If a *whole number* **is not divisible by 2** into whole numbers then those numbers are called as **odd numbers**. Example: **1, 3, 5, 7,** and so on… are odd numbers. But, what if you want to find the sum of first n odd numbers? What formula will you use to do so?

This article is going to explain you the method and formula to find that sum and also the **sum of first n odd numbers**.

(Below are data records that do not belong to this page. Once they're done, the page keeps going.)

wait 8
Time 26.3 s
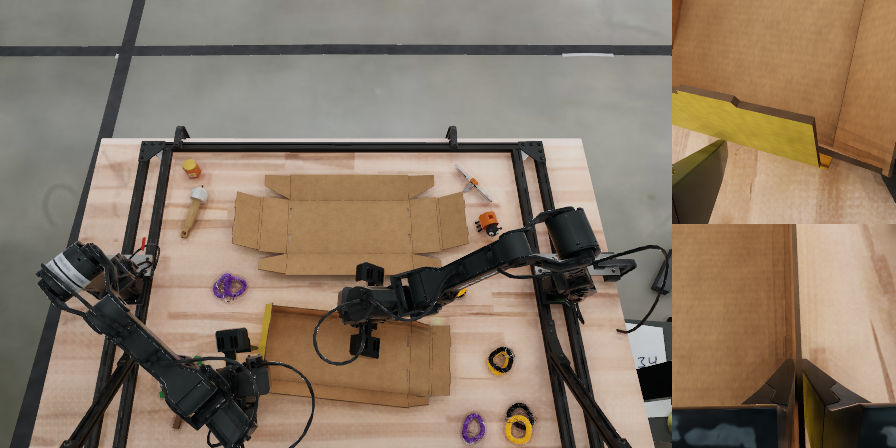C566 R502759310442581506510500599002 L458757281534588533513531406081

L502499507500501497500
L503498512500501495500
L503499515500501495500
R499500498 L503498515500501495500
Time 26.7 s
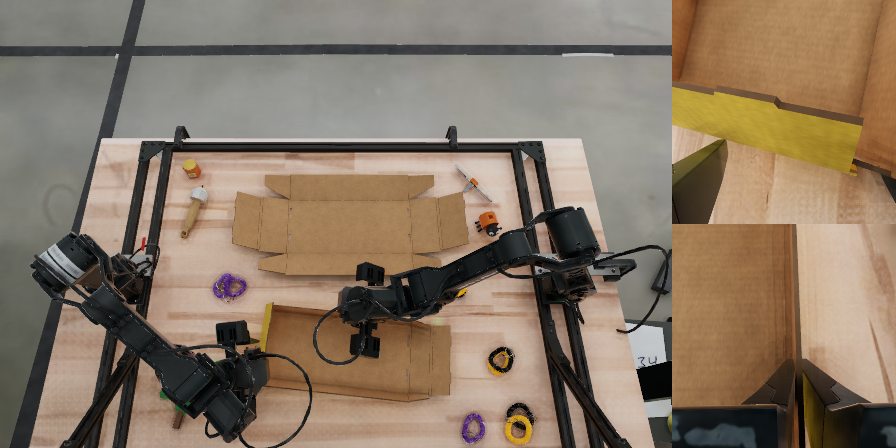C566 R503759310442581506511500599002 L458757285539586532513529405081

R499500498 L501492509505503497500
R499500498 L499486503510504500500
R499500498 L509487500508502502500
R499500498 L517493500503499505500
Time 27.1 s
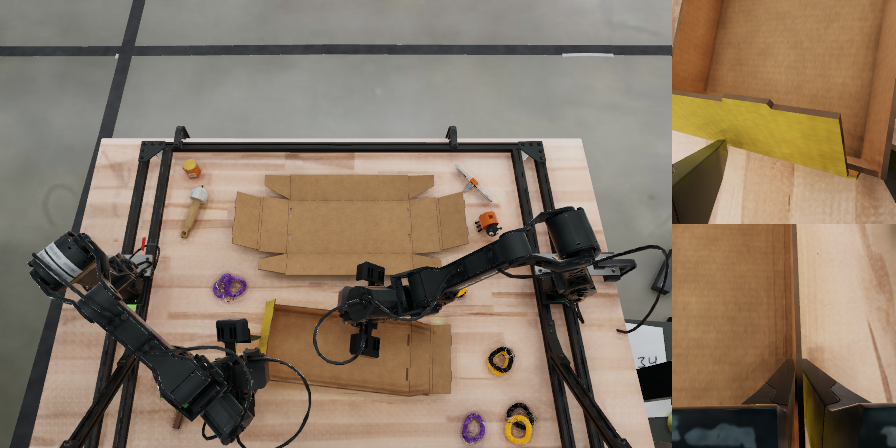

Related Topic: Sum of Even Numbers Formula

Index

**General Formula for Odd Numbers**

As we know, the odd numbers are

1, 3, 5, 7, 9, 11, …

If we observe carefully, we can find an Arithmetic Progression Sequence(AP),

Here, the AP can be made into the formula as,

The formula for odd numbers = \(2n \pm 1\)

\(\mbox{Odd Number} =

\left\{

\begin{array}{ll}

2n+1 & \mbox{if $n = 0, 1, 2, 3,$ and so on…} \\

2n-1 & \mbox{if $n = 1, 2, 3,$ and so on…} \\

\end{array}

\right.

\)

## Sum of Odd Numbers

Let us say the sequence of the n odd numbers is

=> (2k-1) + (2(k+1)-1) + …… + (2(k+n-1)-1)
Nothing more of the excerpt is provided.